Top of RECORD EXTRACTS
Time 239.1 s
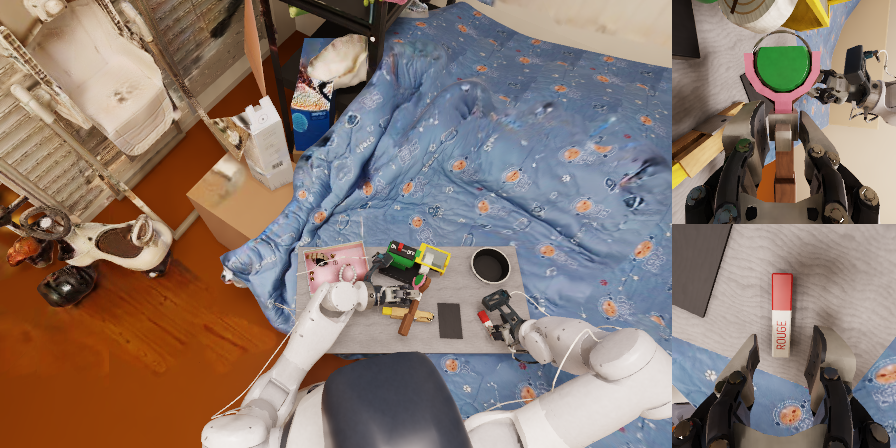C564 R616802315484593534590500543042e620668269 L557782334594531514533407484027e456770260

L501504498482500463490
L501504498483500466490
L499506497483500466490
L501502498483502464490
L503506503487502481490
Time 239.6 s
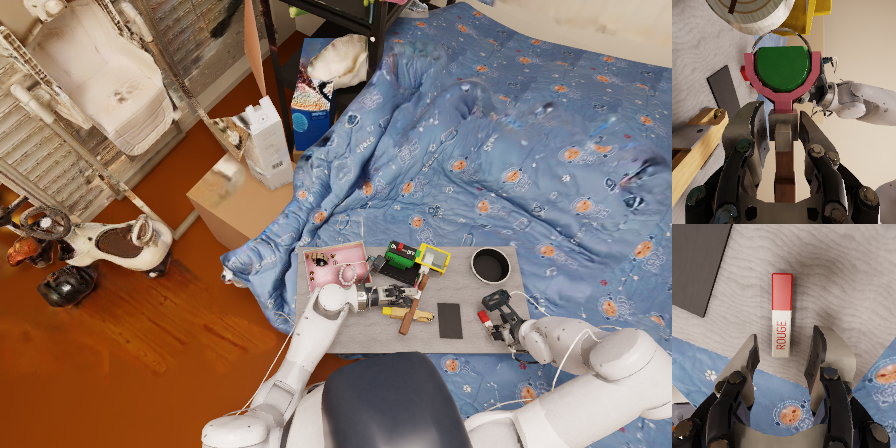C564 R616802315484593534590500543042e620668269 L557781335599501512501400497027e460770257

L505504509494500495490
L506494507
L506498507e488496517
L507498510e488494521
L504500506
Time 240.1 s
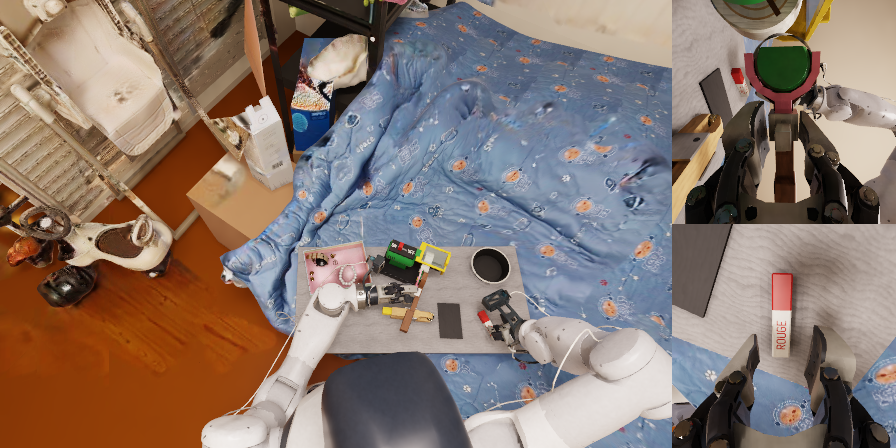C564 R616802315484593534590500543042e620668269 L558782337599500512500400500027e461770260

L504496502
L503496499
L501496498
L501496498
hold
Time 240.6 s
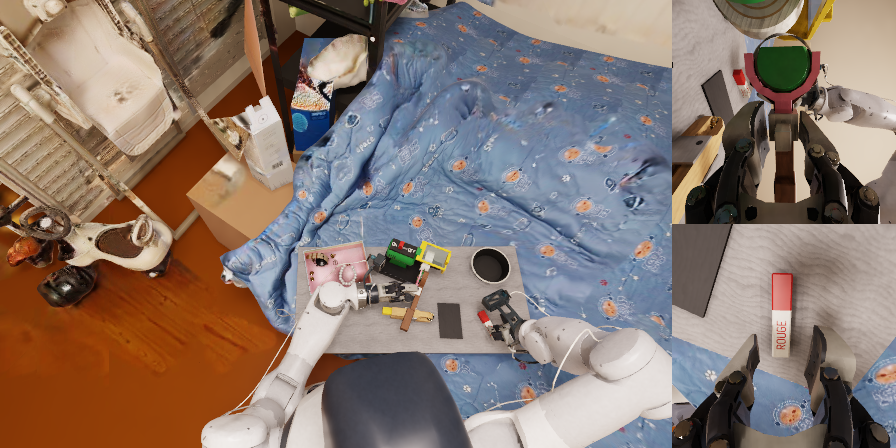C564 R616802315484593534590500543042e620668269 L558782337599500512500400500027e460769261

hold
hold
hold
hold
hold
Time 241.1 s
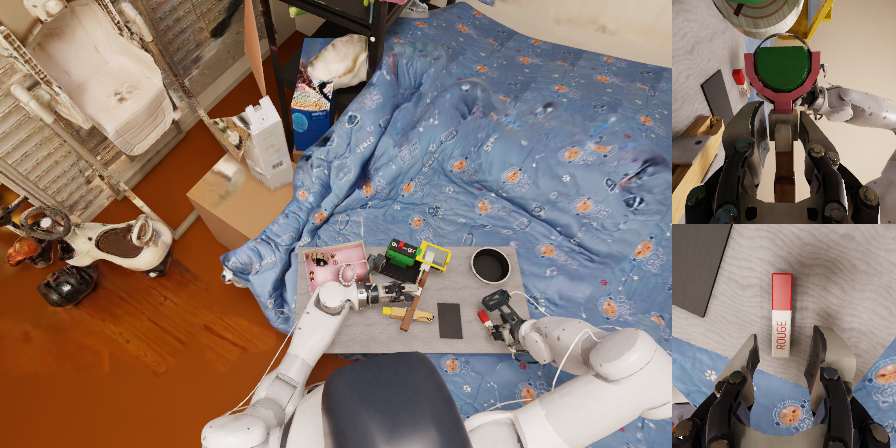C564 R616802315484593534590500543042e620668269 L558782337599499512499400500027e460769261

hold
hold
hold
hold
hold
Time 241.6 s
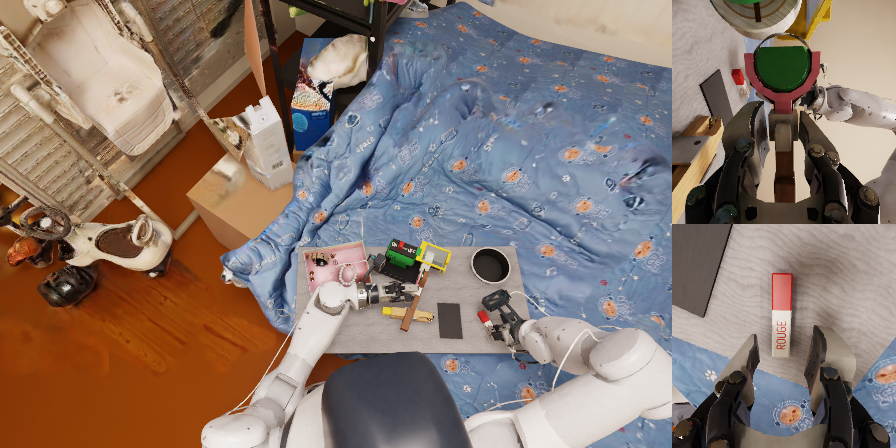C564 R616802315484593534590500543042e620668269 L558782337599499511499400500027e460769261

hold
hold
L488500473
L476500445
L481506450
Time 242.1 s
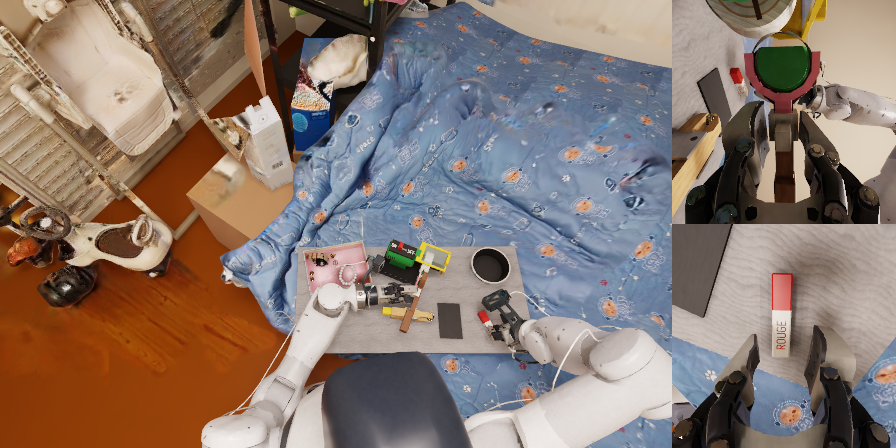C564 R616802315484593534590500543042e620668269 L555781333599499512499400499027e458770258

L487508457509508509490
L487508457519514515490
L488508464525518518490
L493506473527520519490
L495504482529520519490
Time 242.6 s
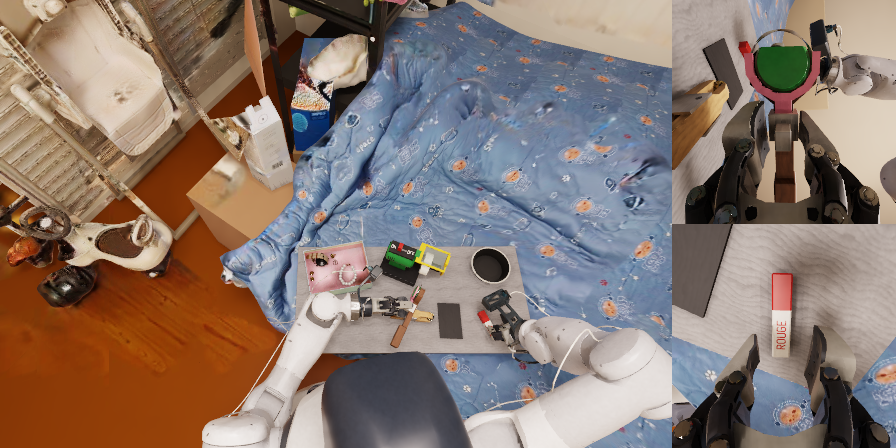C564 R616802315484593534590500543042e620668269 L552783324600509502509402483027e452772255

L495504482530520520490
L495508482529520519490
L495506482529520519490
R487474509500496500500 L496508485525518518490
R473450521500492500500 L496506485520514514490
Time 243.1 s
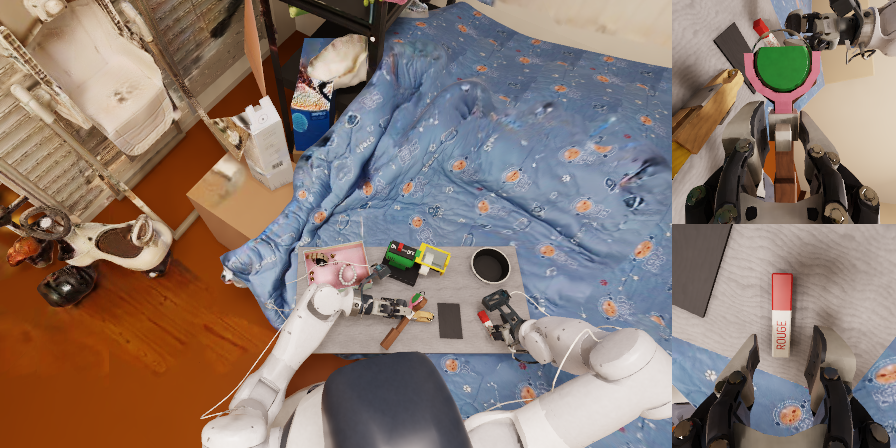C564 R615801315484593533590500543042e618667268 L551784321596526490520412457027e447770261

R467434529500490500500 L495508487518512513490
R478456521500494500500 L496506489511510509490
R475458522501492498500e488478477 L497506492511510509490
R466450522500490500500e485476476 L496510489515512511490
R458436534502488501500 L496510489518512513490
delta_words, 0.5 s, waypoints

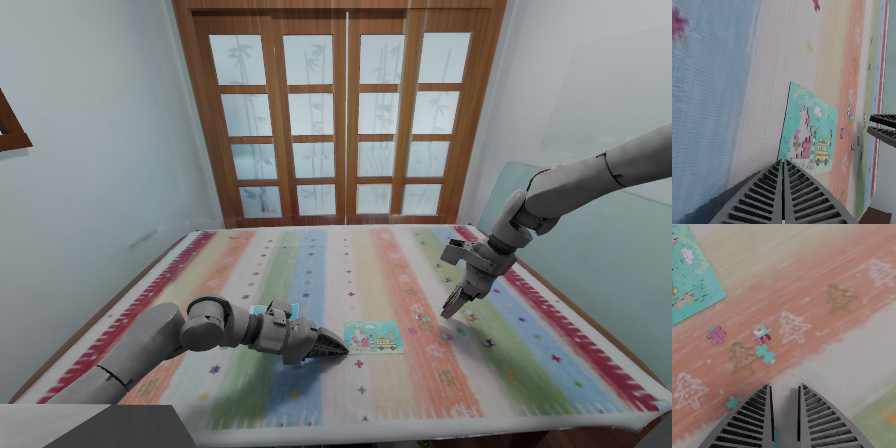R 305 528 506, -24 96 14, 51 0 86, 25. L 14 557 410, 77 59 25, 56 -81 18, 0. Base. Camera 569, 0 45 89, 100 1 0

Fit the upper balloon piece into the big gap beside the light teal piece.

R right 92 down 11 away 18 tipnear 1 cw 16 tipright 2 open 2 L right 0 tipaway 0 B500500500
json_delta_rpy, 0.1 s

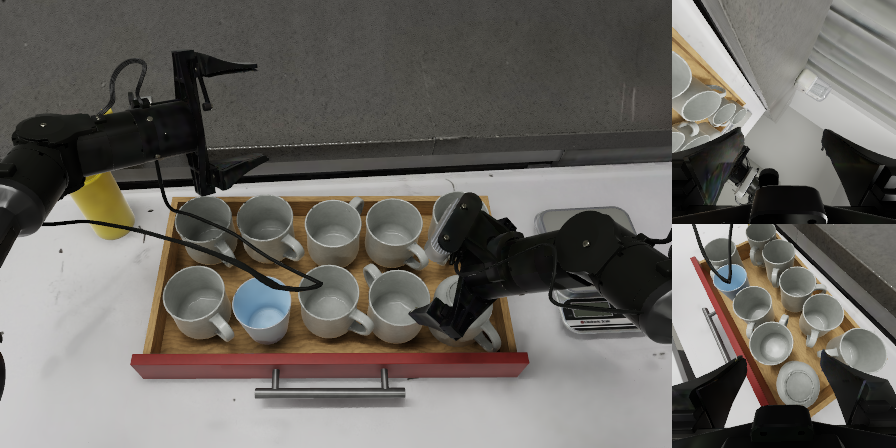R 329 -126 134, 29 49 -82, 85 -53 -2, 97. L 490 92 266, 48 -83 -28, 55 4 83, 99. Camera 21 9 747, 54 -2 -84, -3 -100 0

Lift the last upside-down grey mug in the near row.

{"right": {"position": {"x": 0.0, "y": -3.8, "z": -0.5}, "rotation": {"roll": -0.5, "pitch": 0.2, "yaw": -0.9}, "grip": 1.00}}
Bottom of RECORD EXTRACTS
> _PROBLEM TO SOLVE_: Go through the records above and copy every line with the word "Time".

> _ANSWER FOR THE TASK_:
Time 239.1 s
Time 239.6 s
Time 240.1 s
Time 240.6 s
Time 241.1 s
Time 241.6 s
Time 242.1 s
Time 242.6 s
Time 243.1 s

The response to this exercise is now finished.